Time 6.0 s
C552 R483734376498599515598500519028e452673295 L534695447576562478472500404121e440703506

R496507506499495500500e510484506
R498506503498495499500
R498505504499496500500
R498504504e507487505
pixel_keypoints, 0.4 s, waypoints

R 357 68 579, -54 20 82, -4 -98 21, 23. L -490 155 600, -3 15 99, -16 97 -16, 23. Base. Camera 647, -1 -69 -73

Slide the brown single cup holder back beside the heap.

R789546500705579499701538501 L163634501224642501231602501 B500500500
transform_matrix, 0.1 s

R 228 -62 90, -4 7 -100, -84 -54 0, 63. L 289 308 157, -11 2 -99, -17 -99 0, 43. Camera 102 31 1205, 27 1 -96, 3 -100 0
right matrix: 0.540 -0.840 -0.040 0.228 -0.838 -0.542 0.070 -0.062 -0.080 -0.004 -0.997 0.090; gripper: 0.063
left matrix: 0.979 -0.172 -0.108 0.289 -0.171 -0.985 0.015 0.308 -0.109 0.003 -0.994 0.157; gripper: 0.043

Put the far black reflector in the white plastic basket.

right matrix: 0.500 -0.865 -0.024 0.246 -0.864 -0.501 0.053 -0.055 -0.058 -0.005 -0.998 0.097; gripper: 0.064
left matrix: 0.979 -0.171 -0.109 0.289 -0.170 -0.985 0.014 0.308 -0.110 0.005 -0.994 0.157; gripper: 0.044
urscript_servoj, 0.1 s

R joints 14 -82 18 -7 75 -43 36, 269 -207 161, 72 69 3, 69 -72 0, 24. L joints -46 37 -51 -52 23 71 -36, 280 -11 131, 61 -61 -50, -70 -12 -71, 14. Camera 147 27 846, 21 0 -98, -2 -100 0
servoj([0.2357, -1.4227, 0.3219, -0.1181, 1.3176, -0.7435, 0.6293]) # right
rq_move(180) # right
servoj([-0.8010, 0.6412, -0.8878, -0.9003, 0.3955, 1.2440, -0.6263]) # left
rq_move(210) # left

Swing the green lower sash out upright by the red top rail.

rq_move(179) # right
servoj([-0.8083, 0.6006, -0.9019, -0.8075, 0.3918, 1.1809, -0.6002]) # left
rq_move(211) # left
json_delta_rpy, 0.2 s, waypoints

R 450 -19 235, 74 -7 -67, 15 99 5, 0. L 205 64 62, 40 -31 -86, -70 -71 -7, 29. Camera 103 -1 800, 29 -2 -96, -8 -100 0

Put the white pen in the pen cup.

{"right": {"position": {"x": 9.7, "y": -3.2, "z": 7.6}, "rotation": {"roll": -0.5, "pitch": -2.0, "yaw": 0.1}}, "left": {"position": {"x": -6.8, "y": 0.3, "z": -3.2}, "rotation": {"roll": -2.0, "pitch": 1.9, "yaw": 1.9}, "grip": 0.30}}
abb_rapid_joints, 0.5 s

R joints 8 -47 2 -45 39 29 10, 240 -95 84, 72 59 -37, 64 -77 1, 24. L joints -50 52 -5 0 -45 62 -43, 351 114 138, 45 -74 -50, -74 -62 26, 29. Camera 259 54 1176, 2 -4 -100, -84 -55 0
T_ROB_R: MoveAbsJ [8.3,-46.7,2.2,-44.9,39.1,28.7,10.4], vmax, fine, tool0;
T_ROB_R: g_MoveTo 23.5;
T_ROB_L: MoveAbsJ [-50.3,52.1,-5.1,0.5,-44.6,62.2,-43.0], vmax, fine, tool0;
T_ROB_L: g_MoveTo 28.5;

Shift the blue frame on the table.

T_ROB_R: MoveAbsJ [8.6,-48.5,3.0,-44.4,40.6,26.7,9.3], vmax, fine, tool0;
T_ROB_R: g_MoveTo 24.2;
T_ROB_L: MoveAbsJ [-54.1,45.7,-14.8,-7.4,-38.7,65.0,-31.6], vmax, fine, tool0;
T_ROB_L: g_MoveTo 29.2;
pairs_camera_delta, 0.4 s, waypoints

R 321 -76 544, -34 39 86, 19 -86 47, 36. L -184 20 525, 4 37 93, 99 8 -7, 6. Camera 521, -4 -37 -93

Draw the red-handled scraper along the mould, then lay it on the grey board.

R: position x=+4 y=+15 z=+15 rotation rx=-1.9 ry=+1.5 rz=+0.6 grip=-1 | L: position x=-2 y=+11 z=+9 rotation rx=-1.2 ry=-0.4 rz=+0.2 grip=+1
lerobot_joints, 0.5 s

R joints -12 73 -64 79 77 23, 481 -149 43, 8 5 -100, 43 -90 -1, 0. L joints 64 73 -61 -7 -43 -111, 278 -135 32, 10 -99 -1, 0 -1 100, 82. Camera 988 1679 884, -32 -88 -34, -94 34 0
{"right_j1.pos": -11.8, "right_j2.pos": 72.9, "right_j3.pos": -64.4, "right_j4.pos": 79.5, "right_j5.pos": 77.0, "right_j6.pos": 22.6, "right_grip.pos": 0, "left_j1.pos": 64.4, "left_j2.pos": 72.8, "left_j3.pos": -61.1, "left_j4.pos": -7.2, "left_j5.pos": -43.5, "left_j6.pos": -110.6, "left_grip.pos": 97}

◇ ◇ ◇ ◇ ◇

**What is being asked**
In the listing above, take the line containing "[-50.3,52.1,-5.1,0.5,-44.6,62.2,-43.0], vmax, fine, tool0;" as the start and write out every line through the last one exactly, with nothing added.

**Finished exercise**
T_ROB_L: MoveAbsJ [-50.3,52.1,-5.1,0.5,-44.6,62.2,-43.0], vmax, fine, tool0;
T_ROB_L: g_MoveTo 28.5;

Shift the blue frame on the table.

T_ROB_R: MoveAbsJ [8.6,-48.5,3.0,-44.4,40.6,26.7,9.3], vmax, fine, tool0;
T_ROB_R: g_MoveTo 24.2;
T_ROB_L: MoveAbsJ [-54.1,45.7,-14.8,-7.4,-38.7,65.0,-31.6], vmax, fine, tool0;
T_ROB_L: g_MoveTo 29.2;
pairs_camera_delta, 0.4 s, waypoints

R 321 -76 544, -34 39 86, 19 -86 47, 36. L -184 20 525, 4 37 93, 99 8 -7, 6. Camera 521, -4 -37 -93

Draw the red-handled scraper along the mould, then lay it on the grey board.

R: position x=+4 y=+15 z=+15 rotation rx=-1.9 ry=+1.5 rz=+0.6 grip=-1 | L: position x=-2 y=+11 z=+9 rotation rx=-1.2 ry=-0.4 rz=+0.2 grip=+1
lerobot_joints, 0.5 s

R joints -12 73 -64 79 77 23, 481 -149 43, 8 5 -100, 43 -90 -1, 0. L joints 64 73 -61 -7 -43 -111, 278 -135 32, 10 -99 -1, 0 -1 100, 82. Camera 988 1679 884, -32 -88 -34, -94 34 0
{"right_j1.pos": -11.8, "right_j2.pos": 72.9, "right_j3.pos": -64.4, "right_j4.pos": 79.5, "right_j5.pos": 77.0, "right_j6.pos": 22.6, "right_grip.pos": 0, "left_j1.pos": 64.4, "left_j2.pos": 72.8, "left_j3.pos": -61.1, "left_j4.pos": -7.2, "left_j5.pos": -43.5, "left_j6.pos": -110.6, "left_grip.pos": 97}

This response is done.